Lebannen, I made the assumption that the 61,000 liters per hectare was per year. The rest of my numbers follow from that assumption.
posted by fremen at 5:45 AM on June 28, 2011


Because if we're hoping for a solution based on changing people's values... well let's just say I've grown accustomed to the luxuries of modern life, such as: reliable power, sanitation, transportation, and you know food.

You and everyone else (including me), and even more on the way from the third world.

Yeah we can either try to wish away / legislate against human nature (in vain) or work as hard as we can on the chance that technology will save us / delay the inevitable.
posted by ZenMasterThis at 6:11 AM on June 28, 2011


Yeah we can either try to wish away / legislate against human nature (in vain) or work as hard as we can on the chance that technology will save us / delay the inevitable.
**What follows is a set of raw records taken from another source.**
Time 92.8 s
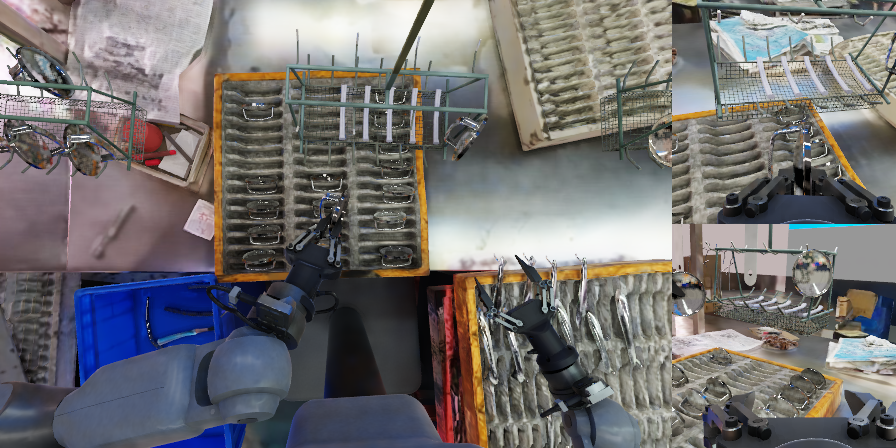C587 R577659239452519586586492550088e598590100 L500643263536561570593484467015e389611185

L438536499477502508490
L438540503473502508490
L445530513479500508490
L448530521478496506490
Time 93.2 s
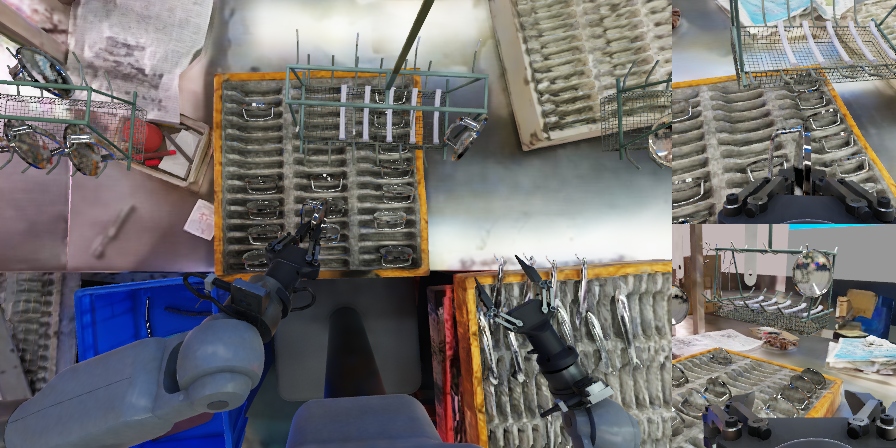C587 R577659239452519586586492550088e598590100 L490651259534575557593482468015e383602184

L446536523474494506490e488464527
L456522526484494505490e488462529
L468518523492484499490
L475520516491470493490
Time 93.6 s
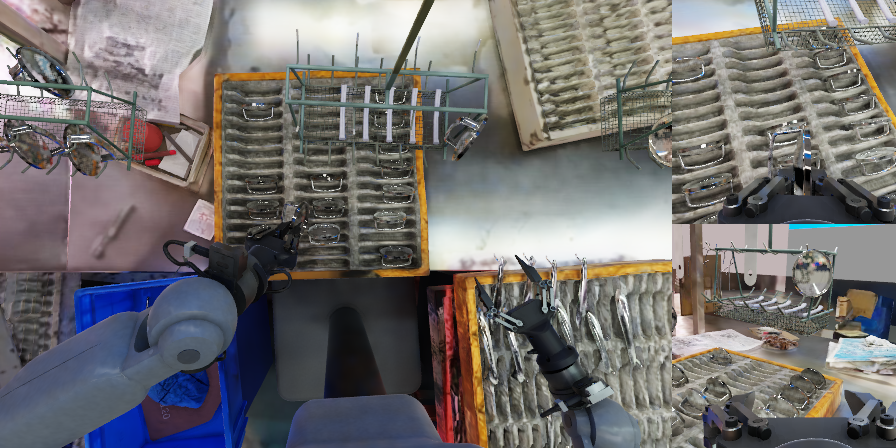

Isn't there also the possibility that we could exercise our free will and choose a simpler, less resource-intensive way of life? That we could decide that it's important to take care of the environment that enables our existence and act on that belief? That we could stop looking for something to save us from ourselves, stop despoiling our planet, and start working together to create/live a tolerable or even enjoyable existence that won't kill our host?

I really like technology and all, I've been a big proponent and recipient of its benefits in many ways throughout my life, and I work in IT, but frankly, the hope that technology is going to save our society from the mess we've created with technology is far more idealistic than the idea that we, as people, can change the way we live.
posted by nTeleKy at 9:07 AM on June 28, 2011 [2 favorites]


Isn't there also the possibility that we could exercise our free will and choose a simpler, less resource-intensive way of life? That we could decide that it's important to take care of the environment that enables our existence and act on that belief? That we could stop looking for something to save us from ourselves, stop despoiling our planet, and start working together to create/live a tolerable or even enjoyable existence that won't kill our host?

Based on my observations of human nature: No.